Pete Firmin and Leah Levane raise important criticisms of Skwawkbox’s journalism which, while generally reasonably accurate in a literal sense, often veers into partisan factionalism in its misleading suppression of inconvenient facts which don’t fit its own particular factional line. To be fair to Skwawkbox however, this is a problem which afflicts virtually the entire independent left media to varying degrees.
The problem is a structural one, arising from the fact that more often than not, left alternative media sites are closely associated with political factions which pursue a detailed particular agenda in competition – both politically and economically – with other sites belonging to other political factions with which objectively they often have much politically in common. Unfortunately this economic model, an amalgamation of journalism with factional party interest is a barrier to cooperation, leading to increased political division and rivalry or hostility instead of productive reasoned debate. For example very few such sites provide direct links to the sources which they are criticising or allow a right of reply by those criticised, and most of them eschew any discussion of topics which are politically awkward for the ‘party line’.

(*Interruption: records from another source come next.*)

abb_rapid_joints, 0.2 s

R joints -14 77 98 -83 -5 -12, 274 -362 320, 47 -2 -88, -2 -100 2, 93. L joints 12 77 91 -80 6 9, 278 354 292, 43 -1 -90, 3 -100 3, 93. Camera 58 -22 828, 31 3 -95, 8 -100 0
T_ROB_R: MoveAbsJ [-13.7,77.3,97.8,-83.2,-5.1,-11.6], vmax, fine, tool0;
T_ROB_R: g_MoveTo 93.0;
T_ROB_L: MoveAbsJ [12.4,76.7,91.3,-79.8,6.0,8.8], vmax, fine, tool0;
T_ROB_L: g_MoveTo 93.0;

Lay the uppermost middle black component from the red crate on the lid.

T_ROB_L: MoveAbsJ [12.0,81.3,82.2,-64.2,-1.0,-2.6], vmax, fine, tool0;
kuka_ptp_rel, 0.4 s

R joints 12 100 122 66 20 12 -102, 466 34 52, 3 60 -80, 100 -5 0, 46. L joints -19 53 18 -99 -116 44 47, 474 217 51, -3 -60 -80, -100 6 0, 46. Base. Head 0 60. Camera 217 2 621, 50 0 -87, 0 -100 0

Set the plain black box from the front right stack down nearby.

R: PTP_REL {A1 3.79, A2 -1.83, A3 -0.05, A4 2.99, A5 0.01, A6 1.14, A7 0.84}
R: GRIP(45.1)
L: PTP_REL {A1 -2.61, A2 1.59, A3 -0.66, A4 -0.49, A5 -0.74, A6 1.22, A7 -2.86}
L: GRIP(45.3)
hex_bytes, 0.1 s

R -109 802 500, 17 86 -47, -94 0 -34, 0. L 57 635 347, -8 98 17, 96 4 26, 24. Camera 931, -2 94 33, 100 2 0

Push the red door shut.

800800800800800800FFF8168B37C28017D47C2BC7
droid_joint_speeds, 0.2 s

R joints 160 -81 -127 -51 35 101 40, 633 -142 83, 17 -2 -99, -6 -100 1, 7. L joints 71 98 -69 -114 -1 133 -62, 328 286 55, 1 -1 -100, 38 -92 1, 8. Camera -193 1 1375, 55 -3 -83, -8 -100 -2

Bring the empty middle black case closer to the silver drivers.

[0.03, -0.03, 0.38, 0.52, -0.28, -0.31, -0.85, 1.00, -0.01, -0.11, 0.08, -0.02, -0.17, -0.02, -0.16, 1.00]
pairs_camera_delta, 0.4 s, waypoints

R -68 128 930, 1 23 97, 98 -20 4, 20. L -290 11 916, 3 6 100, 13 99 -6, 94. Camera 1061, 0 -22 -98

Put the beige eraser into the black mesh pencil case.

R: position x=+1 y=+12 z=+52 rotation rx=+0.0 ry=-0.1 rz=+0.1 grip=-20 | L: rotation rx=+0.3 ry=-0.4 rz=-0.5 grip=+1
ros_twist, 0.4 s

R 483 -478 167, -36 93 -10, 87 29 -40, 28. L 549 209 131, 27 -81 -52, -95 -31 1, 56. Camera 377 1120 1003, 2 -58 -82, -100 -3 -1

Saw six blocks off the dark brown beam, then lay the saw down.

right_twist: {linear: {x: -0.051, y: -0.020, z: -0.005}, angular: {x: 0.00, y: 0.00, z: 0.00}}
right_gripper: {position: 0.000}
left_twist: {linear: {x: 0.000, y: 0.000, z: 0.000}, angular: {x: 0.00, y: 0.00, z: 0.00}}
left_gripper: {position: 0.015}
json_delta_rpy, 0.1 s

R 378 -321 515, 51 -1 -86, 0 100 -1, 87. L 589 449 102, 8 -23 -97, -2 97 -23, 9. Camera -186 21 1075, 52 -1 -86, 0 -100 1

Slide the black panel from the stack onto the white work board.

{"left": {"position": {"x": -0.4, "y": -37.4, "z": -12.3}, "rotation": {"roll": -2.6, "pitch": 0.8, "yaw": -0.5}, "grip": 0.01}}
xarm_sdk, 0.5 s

JVL’s website is something of an outlier. Richard Kuper must be warmly congratulated on his policy of openness to reasoned debate on the pages of this website, which has gained it wide respect across the left and ironically is one of the reasons why the corporate media and apartheid trolls never dare provide a link to a JVL page when broadcasting their scurrilous accusations. However JVL has not been immune to the contradictory structural pressures suppressing debate on awkward subjects which I refer to above; this was particularly evident in the period of Corbyn’s leadership, when JVL as a political organisation provided much needed political support to an embattled Corbyn leadership. There were at that time a whole range of important but difficult topics which the Labour left as a whole did not want to discuss openly because of a fear that the emergence of a principled position on any of them, or even mere informed discussion, might prove electorally divisive. Such topics included the rightwing coup called Brexit, the plight of European immigrants in the UK, the Assad regime in Syria etc. Ultimately trying to ignore important aspects of the real world is always counterproductive.
The belated but welcome divorce of JVL from the terminally diseased Labour Party provides an opportunity for JVL – and in particular for its website – to free itself from the constraints of factional party politics, and to do what it has always done best: to act as a catalytic progressive forum and informational hub for the left as a whole, helping to facilitate the creation a modern collaborative labour movement supported by new devolved but integrated online media structures – a fifth estate to challenge the corrupt corporate fourth estate, which would functionally replace the educational role played a century ago by now atrophied trade union structures.
Both the technology and the embryonic sites for the creation of such a democratic fifth estate aleady exist and are just waiting to be employed. It doesn’t require large capital – just a vision and the will to implement certain elementary collaborative principles by an initial nucleus of sites.